Controlling coronavirus cases will take effort, cooperation as states reopen, Johns Hopkins and MIT experts say

As states like Maryland begin to reopen, the burden increasingly will be on individuals and businesses to act responsibly to ensure coronavirus cases don’t surge back again.

This was the message from a panel of experts from Johns Hopkins’ Bloomberg School of Public Health convened Thursday to discuss how to reopen responsibly. Most states, including Maryland, have at least partially lifted stay-at-home orders.


Early evidence suggests people are willing to wear masks, distance themselves from others and avoid large crowds, among other necessary actions, said Dr. Tom Inglesby, director of the Johns Hopkins Center for Health Security. Surveys suggest people also are not all flocking to public spaces even when restrictions are lifted, he said.

“It’s concerning to see images of people gathering in large numbers at restaurants and beaches, but I think they are in the minority," Inglesby said. “For the most part, people are acting appropriately and acting cautiously.”


Nationally and in Maryland, cases have begun to trend downward overall, though some communities still are recording increases or have plateaued.

There have been more than 43,500 cases and more than 2,000 deaths in Maryland. There have been more than 1.5 million cases and almost 94,000 deaths across the country.

Inglesby joins other university and federal officials who say there could be a second big wave of coronavirus cases in the fall and even a number of smaller waves over the summer. The size of the outbreaks will be linked in part to how diligent people remain in taking precautions.

The U.S. Centers for Disease Control and Prevention, as well as Hopkins and others, have offered advice to people, businesses and states to responsibly reopen.

Crystal Watson, a senior scholar in the Hopkins Center for Health Security, said businesses need to consider how to keep both their staffs and customers safe.

They need to provide protective gear to workers and access to sanitizer or hand washing and regularly clean shared surfaces, she said. They could in some cases take employee temperatures to catch potential cases, though not everyone infected has a fever. Business owners need to reconfigure their shops to make sure customers can stay apart inside and consider other factors such as how long they remain.

“These are layered approaches,” she said. “Combined, the steps can reduce our risk.”

Beth Blauer, executive director of the Hopkins’ Centers for Civic Impact, emphasized that there is no one-size-fits-all approach because the virus has hit different communities harder than others. Prisons, nursing homes and meat packing plants have been hot spots. And seniors and black and Hispanic populations have been hit particularly hard.

She said it matters how risks and precautions are relayed.
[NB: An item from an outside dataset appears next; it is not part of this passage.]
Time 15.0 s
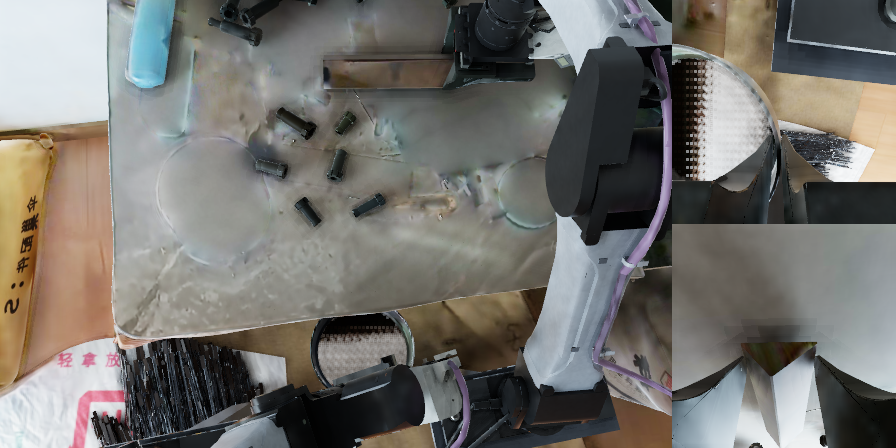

“We need to make sure the messages are spoken in a language people can understand,” Blauer said.

In addition to personal and business responsibilities, she said officials still have responsibilities after reopening. They should track data such as cases, hospitalizations and deaths. They should ensure testing and tracing capabilities are in place to identify cases and potential cases so those people can be isolated.

The testing also should show that less than 5 percent are positive, according to the World Health Organization. That’s a sign enough people are being tested. Hopkins researchers say Maryland is still closer to 18 percent.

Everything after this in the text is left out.